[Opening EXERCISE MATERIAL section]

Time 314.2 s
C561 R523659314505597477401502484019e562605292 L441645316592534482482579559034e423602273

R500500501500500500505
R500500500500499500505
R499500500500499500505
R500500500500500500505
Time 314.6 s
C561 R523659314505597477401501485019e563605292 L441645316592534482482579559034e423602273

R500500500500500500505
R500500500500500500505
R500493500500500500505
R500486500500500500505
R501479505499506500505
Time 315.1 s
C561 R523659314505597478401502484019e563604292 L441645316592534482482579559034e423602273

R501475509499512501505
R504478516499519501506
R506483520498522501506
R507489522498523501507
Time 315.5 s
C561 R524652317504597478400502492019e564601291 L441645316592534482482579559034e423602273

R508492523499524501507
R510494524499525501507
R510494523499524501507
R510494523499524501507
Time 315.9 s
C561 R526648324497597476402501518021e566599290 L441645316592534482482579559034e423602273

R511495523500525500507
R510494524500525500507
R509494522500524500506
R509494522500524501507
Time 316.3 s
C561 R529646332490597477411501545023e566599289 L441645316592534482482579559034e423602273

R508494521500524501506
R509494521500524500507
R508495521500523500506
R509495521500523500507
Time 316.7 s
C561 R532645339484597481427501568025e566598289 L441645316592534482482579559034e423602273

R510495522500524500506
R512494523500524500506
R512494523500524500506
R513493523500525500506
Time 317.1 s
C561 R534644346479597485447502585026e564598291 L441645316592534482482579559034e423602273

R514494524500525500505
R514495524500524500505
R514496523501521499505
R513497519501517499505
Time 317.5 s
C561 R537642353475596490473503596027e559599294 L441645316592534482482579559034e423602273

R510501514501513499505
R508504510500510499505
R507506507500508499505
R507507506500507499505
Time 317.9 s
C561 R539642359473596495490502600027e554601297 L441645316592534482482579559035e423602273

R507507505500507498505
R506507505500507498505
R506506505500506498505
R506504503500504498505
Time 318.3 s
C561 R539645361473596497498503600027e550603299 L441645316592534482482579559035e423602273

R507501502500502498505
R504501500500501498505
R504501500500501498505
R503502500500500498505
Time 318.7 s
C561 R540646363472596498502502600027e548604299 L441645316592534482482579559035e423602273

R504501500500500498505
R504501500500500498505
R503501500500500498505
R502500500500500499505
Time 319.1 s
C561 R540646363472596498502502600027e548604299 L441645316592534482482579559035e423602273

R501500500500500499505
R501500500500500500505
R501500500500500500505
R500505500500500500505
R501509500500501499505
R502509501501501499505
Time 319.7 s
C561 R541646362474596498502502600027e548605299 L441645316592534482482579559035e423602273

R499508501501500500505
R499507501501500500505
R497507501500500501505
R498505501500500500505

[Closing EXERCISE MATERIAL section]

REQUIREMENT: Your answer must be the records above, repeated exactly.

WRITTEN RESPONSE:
Time 314.2 s
C561 R523659314505597477401502484019e562605292 L441645316592534482482579559034e423602273

R500500501500500500505
R500500500500499500505
R499500500500499500505
R500500500500500500505
Time 314.6 s
C561 R523659314505597477401501485019e563605292 L441645316592534482482579559034e423602273

R500500500500500500505
R500500500500500500505
R500493500500500500505
R500486500500500500505
R501479505499506500505
Time 315.1 s
C561 R523659314505597478401502484019e563604292 L441645316592534482482579559034e423602273

R501475509499512501505
R504478516499519501506
R506483520498522501506
R507489522498523501507
Time 315.5 s
C561 R524652317504597478400502492019e564601291 L441645316592534482482579559034e423602273

R508492523499524501507
R510494524499525501507
R510494523499524501507
R510494523499524501507
Time 315.9 s
C561 R526648324497597476402501518021e566599290 L441645316592534482482579559034e423602273

R511495523500525500507
R510494524500525500507
R509494522500524500506
R509494522500524501507
Time 316.3 s
C561 R529646332490597477411501545023e566599289 L441645316592534482482579559034e423602273

R508494521500524501506
R509494521500524500507
R508495521500523500506
R509495521500523500507
Time 316.7 s
C561 R532645339484597481427501568025e566598289 L441645316592534482482579559034e423602273

R510495522500524500506
R512494523500524500506
R512494523500524500506
R513493523500525500506
Time 317.1 s
C561 R534644346479597485447502585026e564598291 L441645316592534482482579559034e423602273

R514494524500525500505
R514495524500524500505
R514496523501521499505
R513497519501517499505
Time 317.5 s
C561 R537642353475596490473503596027e559599294 L441645316592534482482579559034e423602273

R510501514501513499505
R508504510500510499505
R507506507500508499505
R507507506500507499505
Time 317.9 s
C561 R539642359473596495490502600027e554601297 L441645316592534482482579559035e423602273

R507507505500507498505
R506507505500507498505
R506506505500506498505
R506504503500504498505
Time 318.3 s
C561 R539645361473596497498503600027e550603299 L441645316592534482482579559035e423602273

R507501502500502498505
R504501500500501498505
R504501500500501498505
R503502500500500498505
Time 318.7 s
C561 R540646363472596498502502600027e548604299 L441645316592534482482579559035e423602273

R504501500500500498505
R504501500500500498505
R503501500500500498505
R502500500500500499505
Time 319.1 s
C561 R540646363472596498502502600027e548604299 L441645316592534482482579559035e423602273

R501500500500500499505
R501500500500500500505
R501500500500500500505
R500505500500500500505
R501509500500501499505
R502509501501501499505
Time 319.7 s
C561 R541646362474596498502502600027e548605299 L441645316592534482482579559035e423602273

R499508501501500500505
R499507501501500500505
R497507501500500501505
R498505501500500500505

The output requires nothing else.